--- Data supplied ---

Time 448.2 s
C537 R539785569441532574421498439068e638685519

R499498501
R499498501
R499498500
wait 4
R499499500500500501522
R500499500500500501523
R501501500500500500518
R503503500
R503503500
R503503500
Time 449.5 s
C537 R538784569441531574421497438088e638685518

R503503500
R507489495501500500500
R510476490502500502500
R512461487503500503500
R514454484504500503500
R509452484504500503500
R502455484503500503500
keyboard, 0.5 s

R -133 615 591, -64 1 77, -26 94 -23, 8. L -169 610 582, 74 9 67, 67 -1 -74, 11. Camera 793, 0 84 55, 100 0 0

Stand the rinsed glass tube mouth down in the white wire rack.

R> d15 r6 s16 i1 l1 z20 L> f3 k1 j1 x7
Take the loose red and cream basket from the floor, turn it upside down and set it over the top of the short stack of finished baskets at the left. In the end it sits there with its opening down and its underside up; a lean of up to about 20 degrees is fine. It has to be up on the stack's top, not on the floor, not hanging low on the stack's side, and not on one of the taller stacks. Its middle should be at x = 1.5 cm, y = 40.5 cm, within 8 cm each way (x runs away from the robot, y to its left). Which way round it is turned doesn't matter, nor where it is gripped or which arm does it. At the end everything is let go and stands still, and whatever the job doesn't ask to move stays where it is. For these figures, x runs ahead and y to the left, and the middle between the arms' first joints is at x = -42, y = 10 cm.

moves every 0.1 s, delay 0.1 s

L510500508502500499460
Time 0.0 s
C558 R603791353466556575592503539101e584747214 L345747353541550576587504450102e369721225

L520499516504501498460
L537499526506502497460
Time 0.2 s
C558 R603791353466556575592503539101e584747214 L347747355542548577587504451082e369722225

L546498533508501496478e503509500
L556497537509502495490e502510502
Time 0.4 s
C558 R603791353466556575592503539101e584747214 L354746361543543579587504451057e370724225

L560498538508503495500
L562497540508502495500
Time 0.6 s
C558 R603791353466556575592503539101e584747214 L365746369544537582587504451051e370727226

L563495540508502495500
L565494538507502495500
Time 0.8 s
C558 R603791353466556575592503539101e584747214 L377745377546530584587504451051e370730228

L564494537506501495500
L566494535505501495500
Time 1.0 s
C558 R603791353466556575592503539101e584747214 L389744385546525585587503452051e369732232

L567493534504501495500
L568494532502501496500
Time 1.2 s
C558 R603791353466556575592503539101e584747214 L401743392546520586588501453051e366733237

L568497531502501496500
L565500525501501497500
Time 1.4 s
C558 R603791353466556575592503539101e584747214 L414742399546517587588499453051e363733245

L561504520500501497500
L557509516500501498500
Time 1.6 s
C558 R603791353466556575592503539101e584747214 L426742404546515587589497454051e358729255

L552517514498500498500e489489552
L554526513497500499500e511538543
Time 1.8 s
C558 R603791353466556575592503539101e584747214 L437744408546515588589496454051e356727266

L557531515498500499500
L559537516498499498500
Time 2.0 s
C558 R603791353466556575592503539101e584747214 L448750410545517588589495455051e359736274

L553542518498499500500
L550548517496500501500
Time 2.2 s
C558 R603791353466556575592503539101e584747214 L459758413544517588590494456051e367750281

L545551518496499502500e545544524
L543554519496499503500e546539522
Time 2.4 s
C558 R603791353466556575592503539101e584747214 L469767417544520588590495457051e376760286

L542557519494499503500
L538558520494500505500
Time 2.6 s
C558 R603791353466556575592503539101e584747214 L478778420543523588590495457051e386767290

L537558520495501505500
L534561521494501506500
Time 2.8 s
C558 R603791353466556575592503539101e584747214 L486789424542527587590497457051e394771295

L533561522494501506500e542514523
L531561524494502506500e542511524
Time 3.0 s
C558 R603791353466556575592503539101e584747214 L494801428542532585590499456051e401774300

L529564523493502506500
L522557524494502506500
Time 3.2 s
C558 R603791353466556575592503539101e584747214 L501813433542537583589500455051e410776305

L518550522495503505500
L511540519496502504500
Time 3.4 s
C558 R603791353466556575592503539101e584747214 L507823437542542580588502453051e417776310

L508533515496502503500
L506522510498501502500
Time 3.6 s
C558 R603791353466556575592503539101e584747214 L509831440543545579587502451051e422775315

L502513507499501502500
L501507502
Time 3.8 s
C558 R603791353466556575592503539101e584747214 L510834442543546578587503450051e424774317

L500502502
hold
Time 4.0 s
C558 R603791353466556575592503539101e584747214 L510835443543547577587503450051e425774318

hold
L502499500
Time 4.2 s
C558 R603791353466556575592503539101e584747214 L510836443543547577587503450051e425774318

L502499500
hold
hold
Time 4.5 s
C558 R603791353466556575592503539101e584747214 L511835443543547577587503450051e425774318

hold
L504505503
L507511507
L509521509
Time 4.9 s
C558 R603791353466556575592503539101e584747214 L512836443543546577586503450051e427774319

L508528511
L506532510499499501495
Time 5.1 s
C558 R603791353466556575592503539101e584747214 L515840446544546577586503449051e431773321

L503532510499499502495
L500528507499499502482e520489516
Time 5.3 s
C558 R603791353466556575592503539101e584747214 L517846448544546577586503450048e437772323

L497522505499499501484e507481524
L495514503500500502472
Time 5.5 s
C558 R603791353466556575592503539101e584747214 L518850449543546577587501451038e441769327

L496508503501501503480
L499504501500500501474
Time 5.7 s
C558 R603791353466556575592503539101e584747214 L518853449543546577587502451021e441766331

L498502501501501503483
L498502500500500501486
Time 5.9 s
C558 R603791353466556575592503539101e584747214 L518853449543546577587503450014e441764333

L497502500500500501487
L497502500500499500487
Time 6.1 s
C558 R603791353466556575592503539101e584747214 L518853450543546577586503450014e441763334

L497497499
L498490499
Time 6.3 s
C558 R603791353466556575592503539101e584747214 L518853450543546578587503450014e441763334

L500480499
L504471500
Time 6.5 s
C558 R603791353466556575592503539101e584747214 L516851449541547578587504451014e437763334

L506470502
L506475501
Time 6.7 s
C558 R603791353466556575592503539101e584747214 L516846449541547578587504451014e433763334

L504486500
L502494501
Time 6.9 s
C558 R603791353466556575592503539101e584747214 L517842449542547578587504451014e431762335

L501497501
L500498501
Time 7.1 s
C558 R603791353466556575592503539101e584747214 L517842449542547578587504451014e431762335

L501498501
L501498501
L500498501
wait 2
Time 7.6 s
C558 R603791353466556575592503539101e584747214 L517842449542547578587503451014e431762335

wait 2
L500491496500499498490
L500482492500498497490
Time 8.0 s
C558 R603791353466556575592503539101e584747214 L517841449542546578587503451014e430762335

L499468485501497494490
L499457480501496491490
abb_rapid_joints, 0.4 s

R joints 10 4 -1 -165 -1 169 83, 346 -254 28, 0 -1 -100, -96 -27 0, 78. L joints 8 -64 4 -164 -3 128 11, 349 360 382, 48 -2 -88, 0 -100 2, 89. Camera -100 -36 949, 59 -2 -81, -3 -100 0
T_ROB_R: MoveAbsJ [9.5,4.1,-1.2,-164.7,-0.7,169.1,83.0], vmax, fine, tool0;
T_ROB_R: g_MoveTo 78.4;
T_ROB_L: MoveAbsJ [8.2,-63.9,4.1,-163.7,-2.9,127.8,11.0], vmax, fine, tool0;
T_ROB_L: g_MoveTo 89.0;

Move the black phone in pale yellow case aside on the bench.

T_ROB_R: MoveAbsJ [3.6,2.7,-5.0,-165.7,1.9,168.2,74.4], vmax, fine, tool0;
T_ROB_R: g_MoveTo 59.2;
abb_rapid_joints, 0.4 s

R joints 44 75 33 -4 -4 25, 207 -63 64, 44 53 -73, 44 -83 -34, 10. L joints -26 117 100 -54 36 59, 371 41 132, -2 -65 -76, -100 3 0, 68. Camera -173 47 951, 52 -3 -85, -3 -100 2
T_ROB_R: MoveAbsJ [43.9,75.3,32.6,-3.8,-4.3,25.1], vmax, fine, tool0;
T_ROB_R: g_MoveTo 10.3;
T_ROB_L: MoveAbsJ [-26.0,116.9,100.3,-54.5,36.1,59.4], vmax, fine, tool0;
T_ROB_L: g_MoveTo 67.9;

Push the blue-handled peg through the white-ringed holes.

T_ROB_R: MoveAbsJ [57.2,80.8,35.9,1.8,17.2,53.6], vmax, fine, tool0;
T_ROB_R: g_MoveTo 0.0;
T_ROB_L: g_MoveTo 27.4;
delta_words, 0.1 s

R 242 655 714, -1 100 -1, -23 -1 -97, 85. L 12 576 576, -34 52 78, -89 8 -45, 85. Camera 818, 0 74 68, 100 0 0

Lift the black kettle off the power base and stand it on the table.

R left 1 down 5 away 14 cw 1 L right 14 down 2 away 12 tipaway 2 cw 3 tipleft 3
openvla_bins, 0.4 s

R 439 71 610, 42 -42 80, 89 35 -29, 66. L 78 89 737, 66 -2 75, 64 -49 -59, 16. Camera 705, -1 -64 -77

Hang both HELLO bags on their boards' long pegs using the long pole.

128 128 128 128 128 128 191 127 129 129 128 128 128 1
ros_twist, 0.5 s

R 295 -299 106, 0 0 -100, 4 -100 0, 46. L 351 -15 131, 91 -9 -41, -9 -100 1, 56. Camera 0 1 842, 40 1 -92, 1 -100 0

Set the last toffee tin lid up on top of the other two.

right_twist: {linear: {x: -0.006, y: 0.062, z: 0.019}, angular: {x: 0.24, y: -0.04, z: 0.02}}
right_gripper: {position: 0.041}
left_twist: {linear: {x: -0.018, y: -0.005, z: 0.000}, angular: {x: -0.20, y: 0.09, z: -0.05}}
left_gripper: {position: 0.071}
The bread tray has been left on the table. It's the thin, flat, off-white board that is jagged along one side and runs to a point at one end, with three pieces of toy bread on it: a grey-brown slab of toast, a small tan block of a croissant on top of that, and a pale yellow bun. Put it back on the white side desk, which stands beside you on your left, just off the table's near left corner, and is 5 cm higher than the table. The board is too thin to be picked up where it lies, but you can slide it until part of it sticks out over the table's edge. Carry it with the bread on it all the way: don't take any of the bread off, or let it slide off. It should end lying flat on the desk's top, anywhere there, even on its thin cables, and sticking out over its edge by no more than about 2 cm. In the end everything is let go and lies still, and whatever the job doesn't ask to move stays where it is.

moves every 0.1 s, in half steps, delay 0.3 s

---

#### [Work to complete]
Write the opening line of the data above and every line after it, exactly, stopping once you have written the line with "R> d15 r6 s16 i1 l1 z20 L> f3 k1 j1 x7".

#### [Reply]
Time 448.2 s
C537 R539785569441532574421498439068e638685519

R499498501
R499498501
R499498500
wait 4
R499499500500500501522
R500499500500500501523
R501501500500500500518
R503503500
R503503500
R503503500
Time 449.5 s
C537 R538784569441531574421497438088e638685518

R503503500
R507489495501500500500
R510476490502500502500
R512461487503500503500
R514454484504500503500
R509452484504500503500
R502455484503500503500
keyboard, 0.5 s

R -133 615 591, -64 1 77, -26 94 -23, 8. L -169 610 582, 74 9 67, 67 -1 -74, 11. Camera 793, 0 84 55, 100 0 0

Stand the rinsed glass tube mouth down in the white wire rack.

R> d15 r6 s16 i1 l1 z20 L> f3 k1 j1 x7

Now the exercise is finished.